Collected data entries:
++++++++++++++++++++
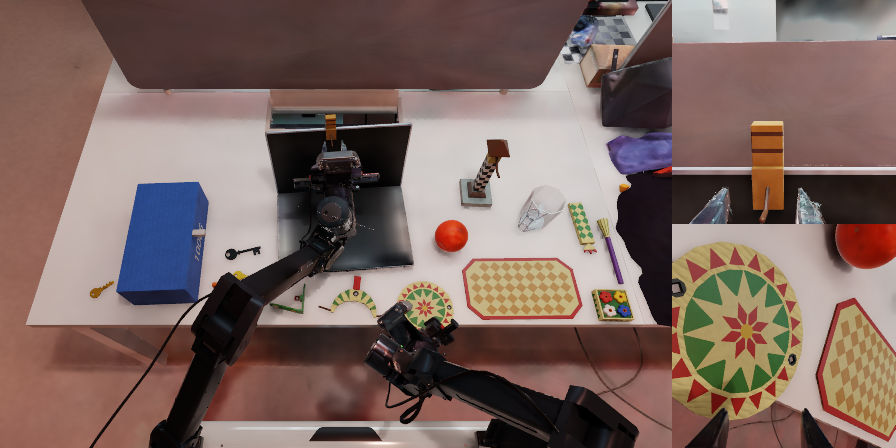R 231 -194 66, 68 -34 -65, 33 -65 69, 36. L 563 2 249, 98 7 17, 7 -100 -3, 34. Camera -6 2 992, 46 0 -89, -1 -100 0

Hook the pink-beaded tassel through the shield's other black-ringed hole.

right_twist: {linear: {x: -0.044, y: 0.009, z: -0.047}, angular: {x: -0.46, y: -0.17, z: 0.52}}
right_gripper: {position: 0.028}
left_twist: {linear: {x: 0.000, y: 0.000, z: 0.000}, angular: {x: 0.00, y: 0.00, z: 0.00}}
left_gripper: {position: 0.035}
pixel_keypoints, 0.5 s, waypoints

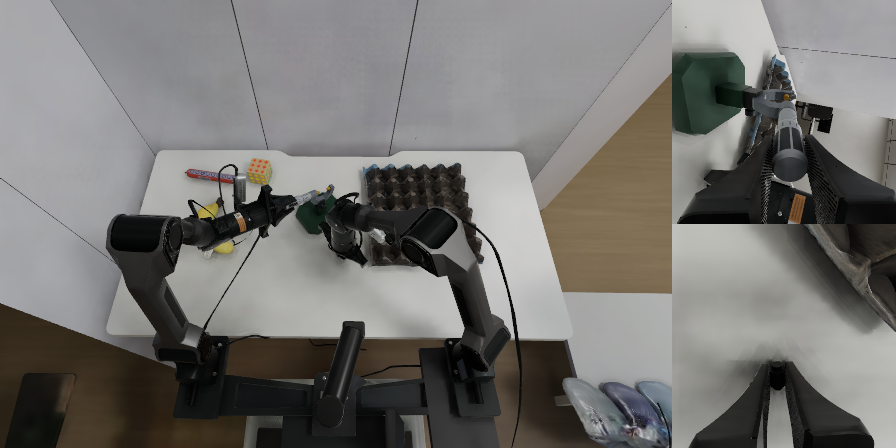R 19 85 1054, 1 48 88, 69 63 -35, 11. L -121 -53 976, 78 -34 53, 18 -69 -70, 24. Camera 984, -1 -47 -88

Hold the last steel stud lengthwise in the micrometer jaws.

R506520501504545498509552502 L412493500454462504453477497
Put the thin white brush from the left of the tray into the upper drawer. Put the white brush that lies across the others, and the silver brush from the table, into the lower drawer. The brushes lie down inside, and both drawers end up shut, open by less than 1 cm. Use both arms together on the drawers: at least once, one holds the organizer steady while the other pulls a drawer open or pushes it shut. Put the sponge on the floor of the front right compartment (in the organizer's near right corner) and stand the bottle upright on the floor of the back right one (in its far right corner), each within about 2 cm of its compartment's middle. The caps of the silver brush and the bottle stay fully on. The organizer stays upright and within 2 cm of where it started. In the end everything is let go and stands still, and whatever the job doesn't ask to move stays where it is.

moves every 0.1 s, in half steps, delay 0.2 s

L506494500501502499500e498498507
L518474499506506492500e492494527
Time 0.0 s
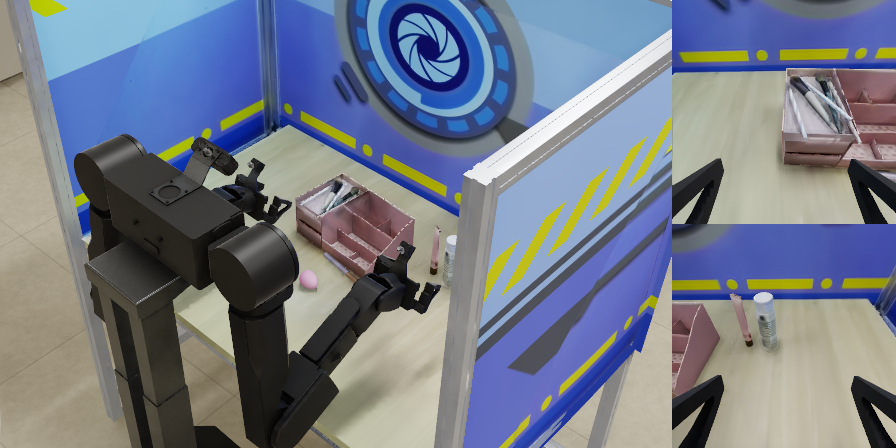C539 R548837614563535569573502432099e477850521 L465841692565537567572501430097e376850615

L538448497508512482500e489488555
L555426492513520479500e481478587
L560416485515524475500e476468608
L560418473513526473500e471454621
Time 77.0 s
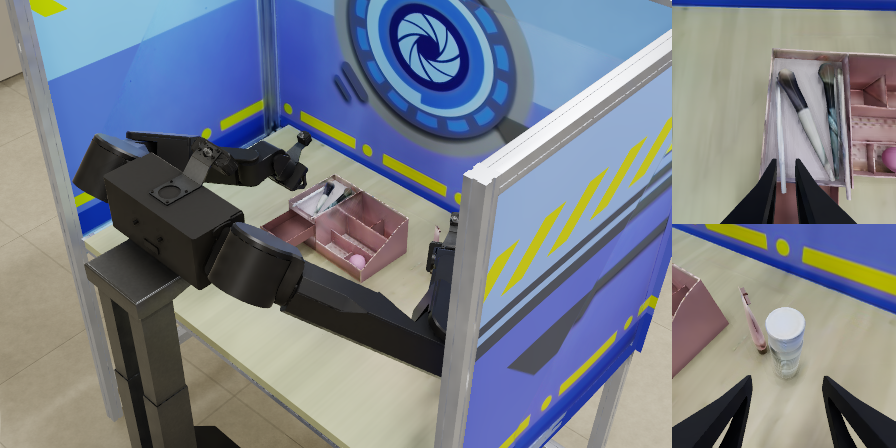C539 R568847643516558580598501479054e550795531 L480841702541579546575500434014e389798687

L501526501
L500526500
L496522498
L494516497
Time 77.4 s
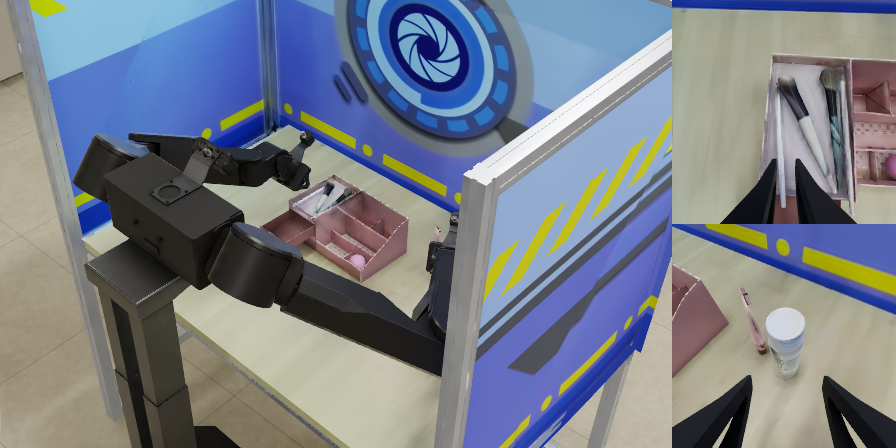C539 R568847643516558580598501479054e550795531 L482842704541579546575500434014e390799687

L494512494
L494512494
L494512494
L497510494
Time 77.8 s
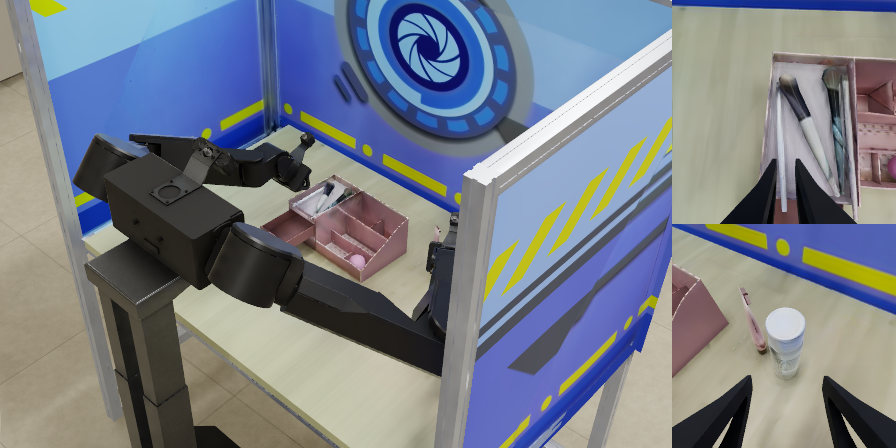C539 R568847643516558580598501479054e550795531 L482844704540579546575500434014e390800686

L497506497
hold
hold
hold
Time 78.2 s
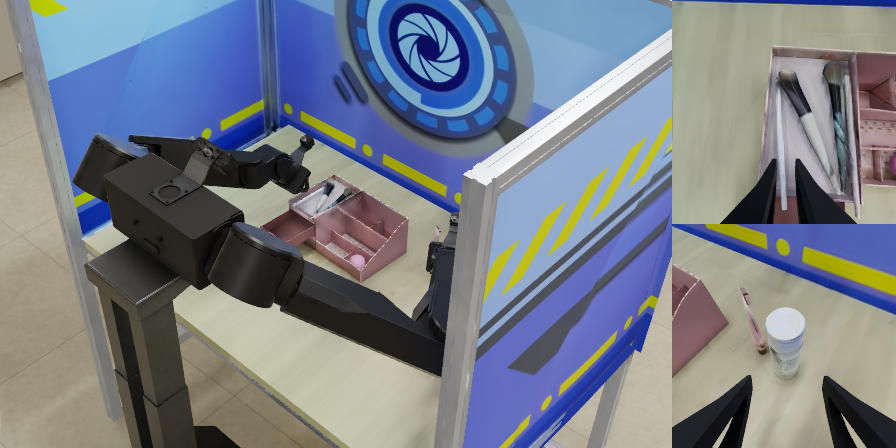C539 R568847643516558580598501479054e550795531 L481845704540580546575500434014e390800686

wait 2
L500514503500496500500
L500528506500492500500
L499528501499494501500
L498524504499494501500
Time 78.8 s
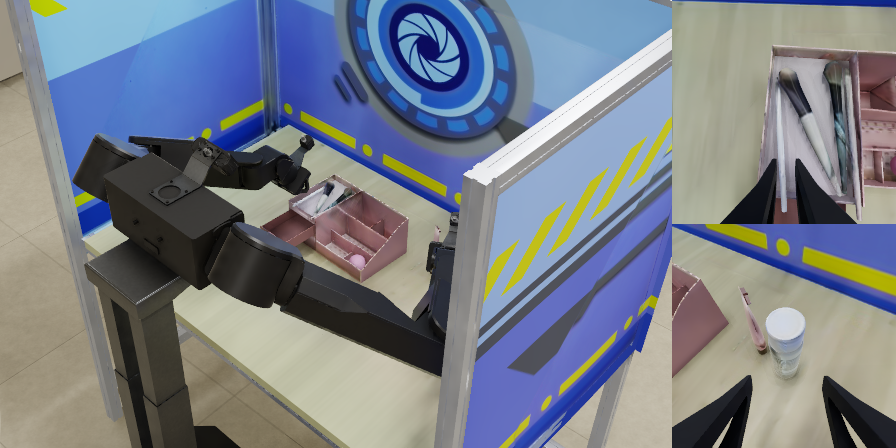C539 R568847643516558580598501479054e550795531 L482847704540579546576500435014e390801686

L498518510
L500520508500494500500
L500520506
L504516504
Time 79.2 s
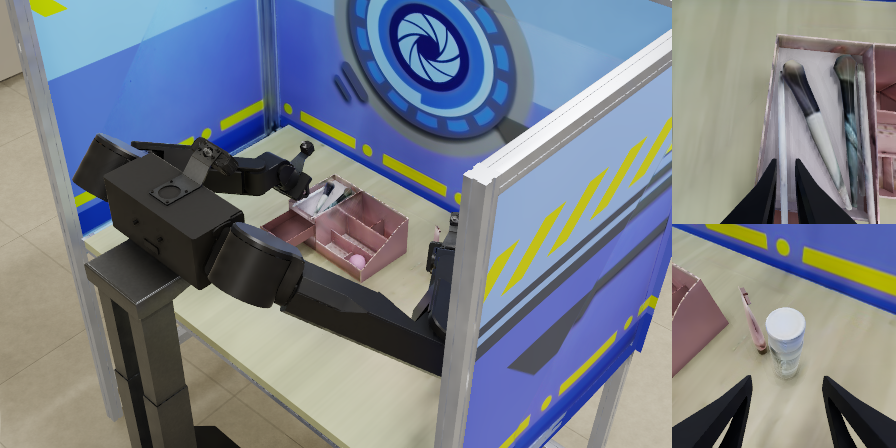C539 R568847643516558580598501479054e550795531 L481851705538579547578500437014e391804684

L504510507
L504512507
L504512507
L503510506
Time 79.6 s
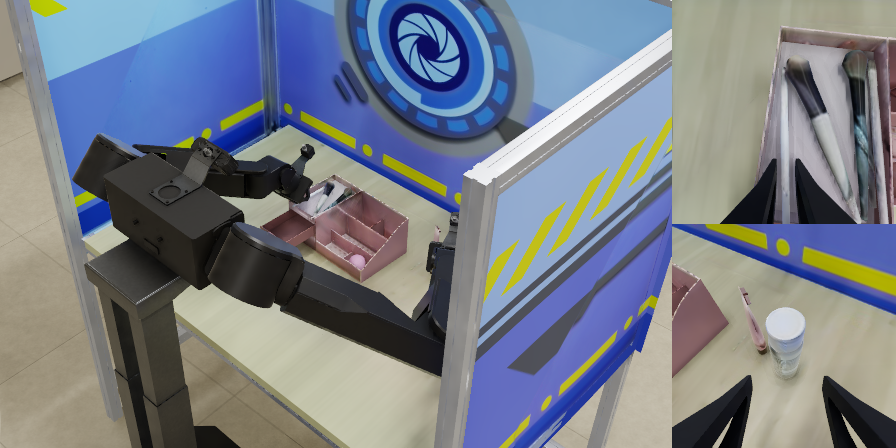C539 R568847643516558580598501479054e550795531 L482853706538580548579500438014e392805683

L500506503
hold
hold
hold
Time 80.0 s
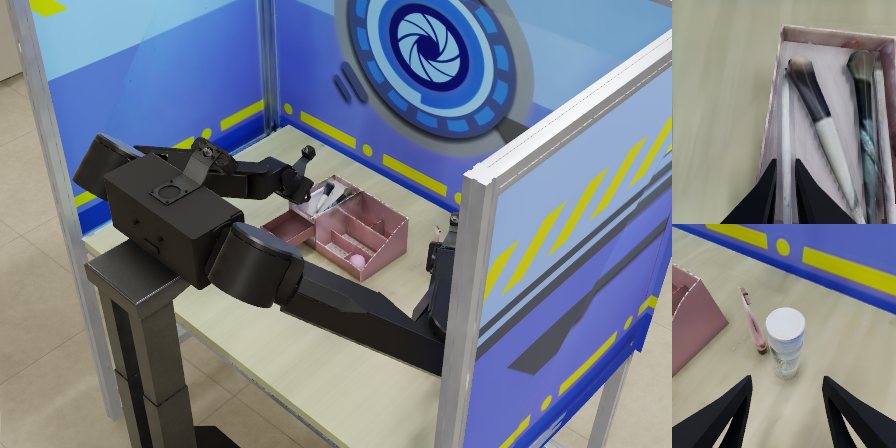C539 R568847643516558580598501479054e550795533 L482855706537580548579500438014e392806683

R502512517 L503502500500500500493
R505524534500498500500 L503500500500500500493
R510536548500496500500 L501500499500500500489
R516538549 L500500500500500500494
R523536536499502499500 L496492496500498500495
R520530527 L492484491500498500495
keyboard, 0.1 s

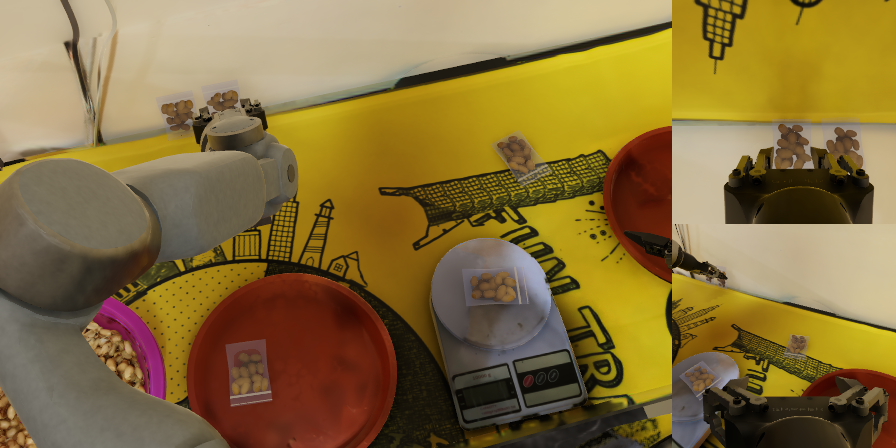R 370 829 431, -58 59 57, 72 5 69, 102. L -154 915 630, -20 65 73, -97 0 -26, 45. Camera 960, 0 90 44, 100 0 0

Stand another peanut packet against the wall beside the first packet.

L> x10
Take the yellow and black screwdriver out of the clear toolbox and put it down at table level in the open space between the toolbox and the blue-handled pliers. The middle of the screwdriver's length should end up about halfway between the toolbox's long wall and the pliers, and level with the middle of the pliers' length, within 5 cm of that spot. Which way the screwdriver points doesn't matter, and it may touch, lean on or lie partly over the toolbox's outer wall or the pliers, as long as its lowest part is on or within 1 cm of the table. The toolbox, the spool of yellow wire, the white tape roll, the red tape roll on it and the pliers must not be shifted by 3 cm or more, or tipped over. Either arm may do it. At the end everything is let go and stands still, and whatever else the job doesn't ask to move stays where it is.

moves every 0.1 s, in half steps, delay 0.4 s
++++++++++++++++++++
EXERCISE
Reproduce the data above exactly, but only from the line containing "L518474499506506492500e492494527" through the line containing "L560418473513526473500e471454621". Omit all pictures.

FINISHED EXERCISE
L518474499506506492500e492494527
Time 0.0 s
C539 R548837614563535569573502432099e477850521 L465841692565537567572501430097e376850615

L538448497508512482500e489488555
L555426492513520479500e481478587
L560416485515524475500e476468608
L560418473513526473500e471454621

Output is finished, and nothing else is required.